State Bank of India (SBI) is planning to engage the services of an external agency to carry out incognito visits to its branches to monitor customer services from the current financial year.

India’s largest bank intends the incognito visits to the branches to be undertaken on an annual basis. The bank had 22,405 domestic branches as of March-end 2023. “The importance of customer-centricity in banking operations and building long-term relationships cannot be overstated. We need to understand the pulse of customers, keep on evolving with time, enhance our offerings and make customer experience of our bank as benchmark in the industry,” said Chairman Dinesh Kumar Khara.
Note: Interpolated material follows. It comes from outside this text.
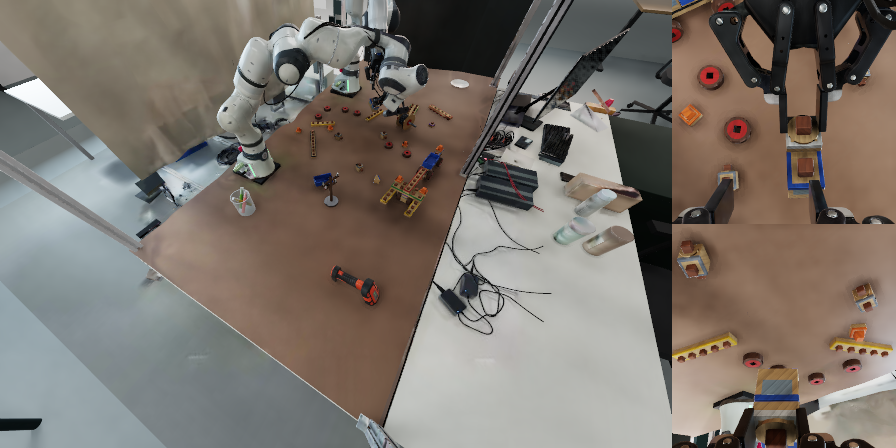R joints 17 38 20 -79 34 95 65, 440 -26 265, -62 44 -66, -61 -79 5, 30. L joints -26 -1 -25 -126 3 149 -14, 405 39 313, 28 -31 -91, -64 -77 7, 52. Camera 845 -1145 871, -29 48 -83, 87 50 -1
The RBI officers have been carrying out incognito visits to bank branches to make an independent assessment of the level of customer service provided by banks.

SBI is also planning to build KaaS (KYC as a Service) for better management of KYC (know your customer) profiling of the customers.

RBI has directed Regulated Entities to follow ‘KYC Guidelines’, in terms of Prevention of Money Laundering Act 2002, whereby certain personal information of the customer is obtained. KYC policy of a bank has four components — customer acceptance policy, risk management, customer identification procedures and monitoring of transactions.

In the past, RBI has imposed monetary penalties on some banks for non-compliance with certain provisions of its directions on Know Your Customer (KYC) norms/Anti Money Laundering (AML) standards and opening of current accounts and savings accounts.

Centralised calling facility

To improve customer engagement and understand their issues, SBI is developing a centralised calling facility for the branch channel customers who are dissatisfied and have given lower feedback ratings. The bank is planning to improve the customer feedback process by taking feedback via QR (quick response) code from customers/non-customers visiting branches.

As deceased claim settlement process is one of the major customer pain points, SBI is seeking to address this issue with a technology driven digitised process flow, which is scheduled to be rolled out soon.